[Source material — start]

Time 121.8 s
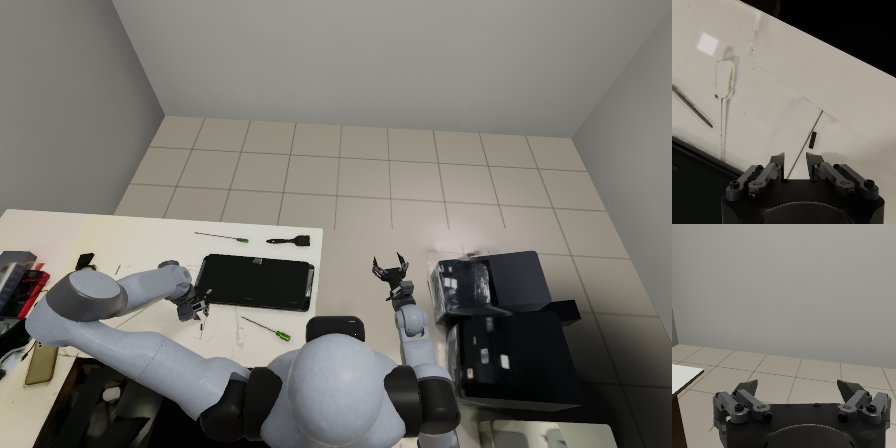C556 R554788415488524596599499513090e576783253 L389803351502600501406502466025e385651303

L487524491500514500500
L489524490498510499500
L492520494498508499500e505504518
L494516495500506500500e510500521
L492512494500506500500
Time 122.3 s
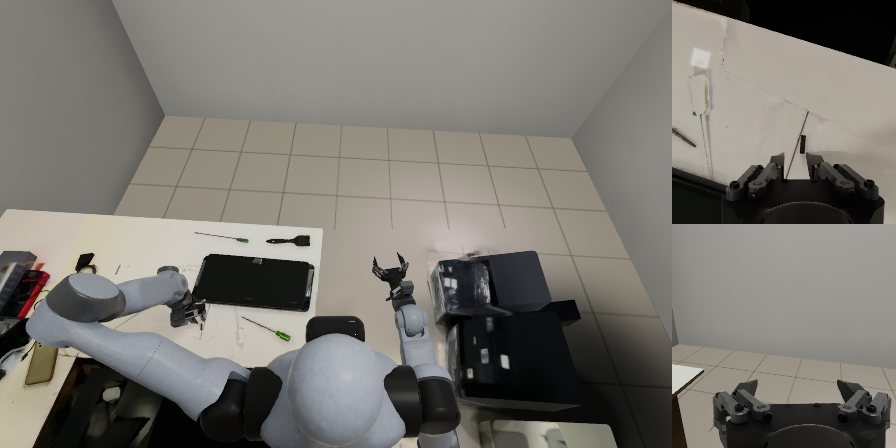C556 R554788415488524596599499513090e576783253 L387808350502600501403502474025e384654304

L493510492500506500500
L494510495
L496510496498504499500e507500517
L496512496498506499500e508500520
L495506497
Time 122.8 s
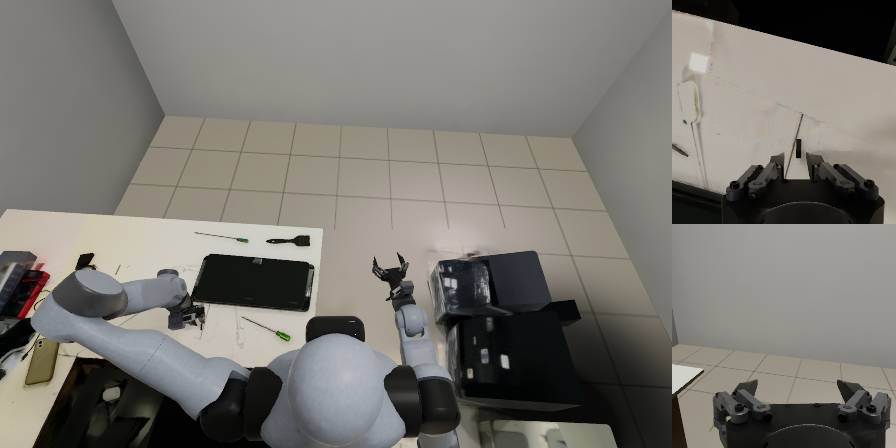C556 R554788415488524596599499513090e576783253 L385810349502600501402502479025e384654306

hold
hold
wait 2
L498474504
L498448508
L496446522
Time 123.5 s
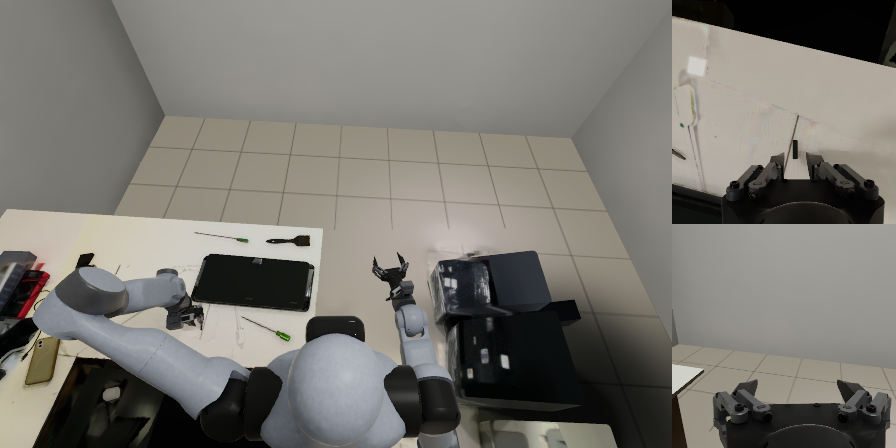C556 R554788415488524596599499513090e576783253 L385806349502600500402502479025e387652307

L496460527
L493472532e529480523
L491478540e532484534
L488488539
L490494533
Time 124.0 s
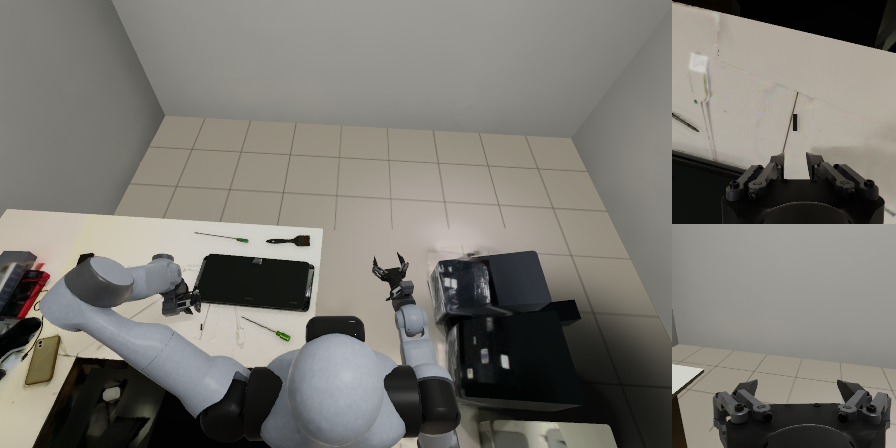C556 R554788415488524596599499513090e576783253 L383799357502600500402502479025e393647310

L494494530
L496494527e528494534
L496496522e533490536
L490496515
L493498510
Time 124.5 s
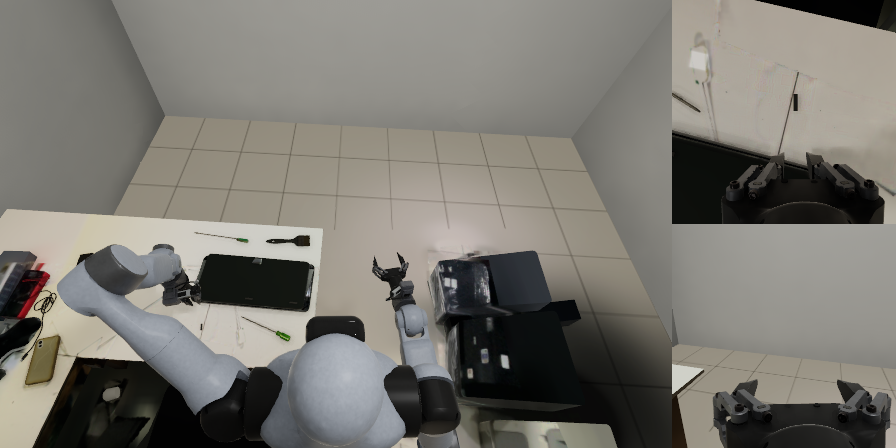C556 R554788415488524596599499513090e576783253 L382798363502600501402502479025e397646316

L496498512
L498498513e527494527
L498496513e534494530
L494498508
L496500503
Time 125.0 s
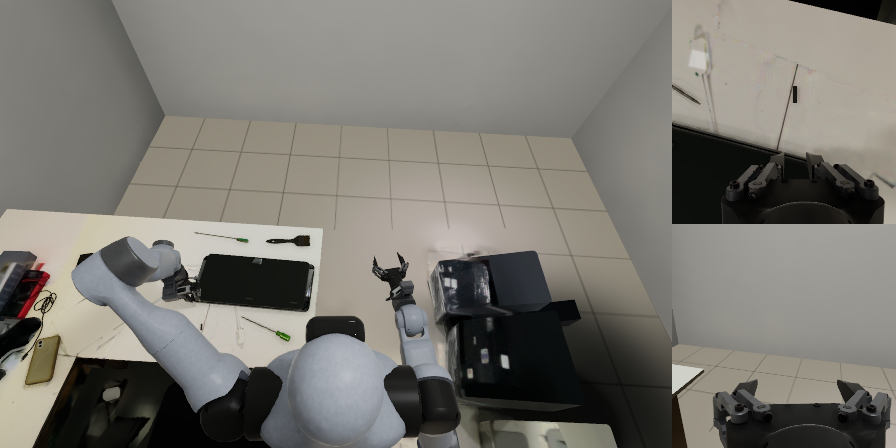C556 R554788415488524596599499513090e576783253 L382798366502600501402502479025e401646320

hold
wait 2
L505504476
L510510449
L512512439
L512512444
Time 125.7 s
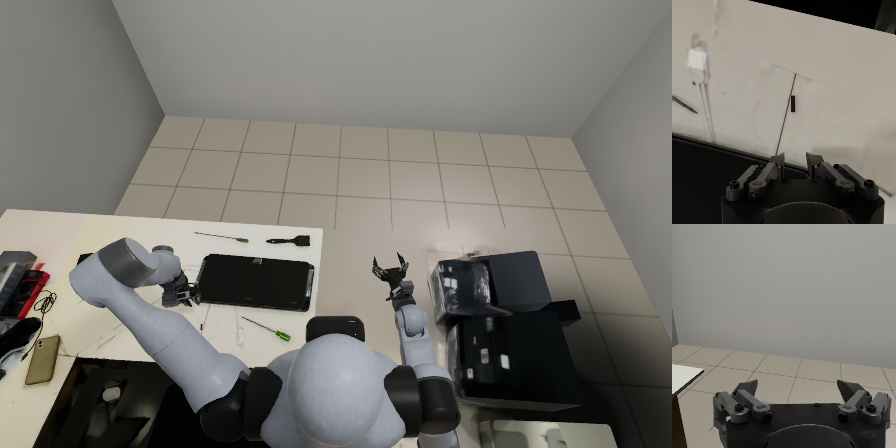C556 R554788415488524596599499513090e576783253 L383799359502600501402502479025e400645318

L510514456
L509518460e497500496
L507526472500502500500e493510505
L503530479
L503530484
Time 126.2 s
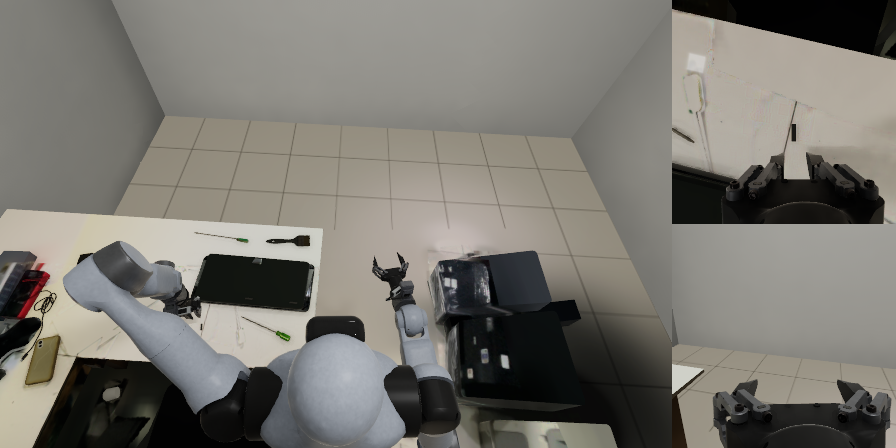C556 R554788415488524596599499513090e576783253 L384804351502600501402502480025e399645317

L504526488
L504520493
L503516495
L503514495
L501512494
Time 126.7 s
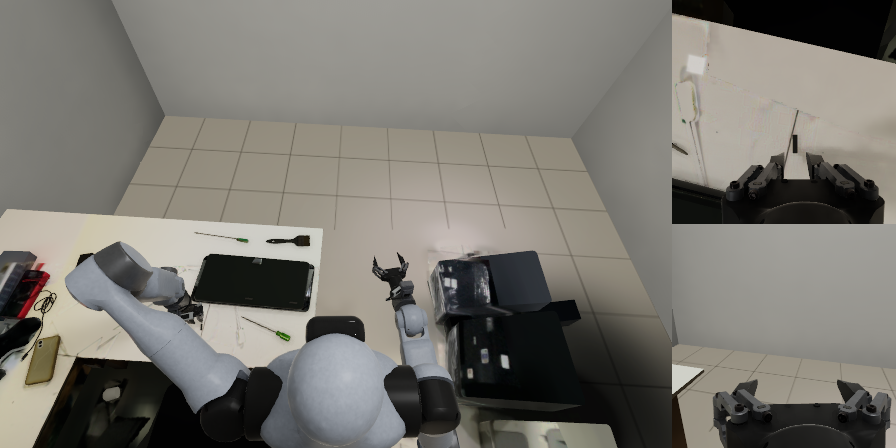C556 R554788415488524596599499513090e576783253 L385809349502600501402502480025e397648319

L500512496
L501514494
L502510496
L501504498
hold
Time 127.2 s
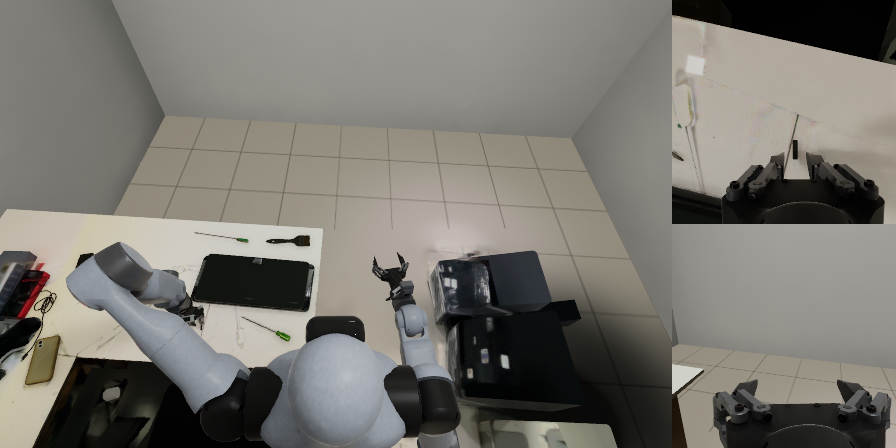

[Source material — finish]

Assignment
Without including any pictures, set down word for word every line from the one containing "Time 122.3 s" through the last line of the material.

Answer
Time 122.3 s
C556 R554788415488524596599499513090e576783253 L387808350502600501403502474025e384654304

L493510492500506500500
L494510495
L496510496498504499500e507500517
L496512496498506499500e508500520
L495506497
Time 122.8 s
C556 R554788415488524596599499513090e576783253 L385810349502600501402502479025e384654306

hold
hold
wait 2
L498474504
L498448508
L496446522
Time 123.5 s
C556 R554788415488524596599499513090e576783253 L385806349502600500402502479025e387652307

L496460527
L493472532e529480523
L491478540e532484534
L488488539
L490494533
Time 124.0 s
C556 R554788415488524596599499513090e576783253 L383799357502600500402502479025e393647310

L494494530
L496494527e528494534
L496496522e533490536
L490496515
L493498510
Time 124.5 s
C556 R554788415488524596599499513090e576783253 L382798363502600501402502479025e397646316

L496498512
L498498513e527494527
L498496513e534494530
L494498508
L496500503
Time 125.0 s
C556 R554788415488524596599499513090e576783253 L382798366502600501402502479025e401646320

hold
wait 2
L505504476
L510510449
L512512439
L512512444
Time 125.7 s
C556 R554788415488524596599499513090e576783253 L383799359502600501402502479025e400645318

L510514456
L509518460e497500496
L507526472500502500500e493510505
L503530479
L503530484
Time 126.2 s
C556 R554788415488524596599499513090e576783253 L384804351502600501402502480025e399645317

L504526488
L504520493
L503516495
L503514495
L501512494
Time 126.7 s
C556 R554788415488524596599499513090e576783253 L385809349502600501402502480025e397648319

L500512496
L501514494
L502510496
L501504498
hold
Time 127.2 s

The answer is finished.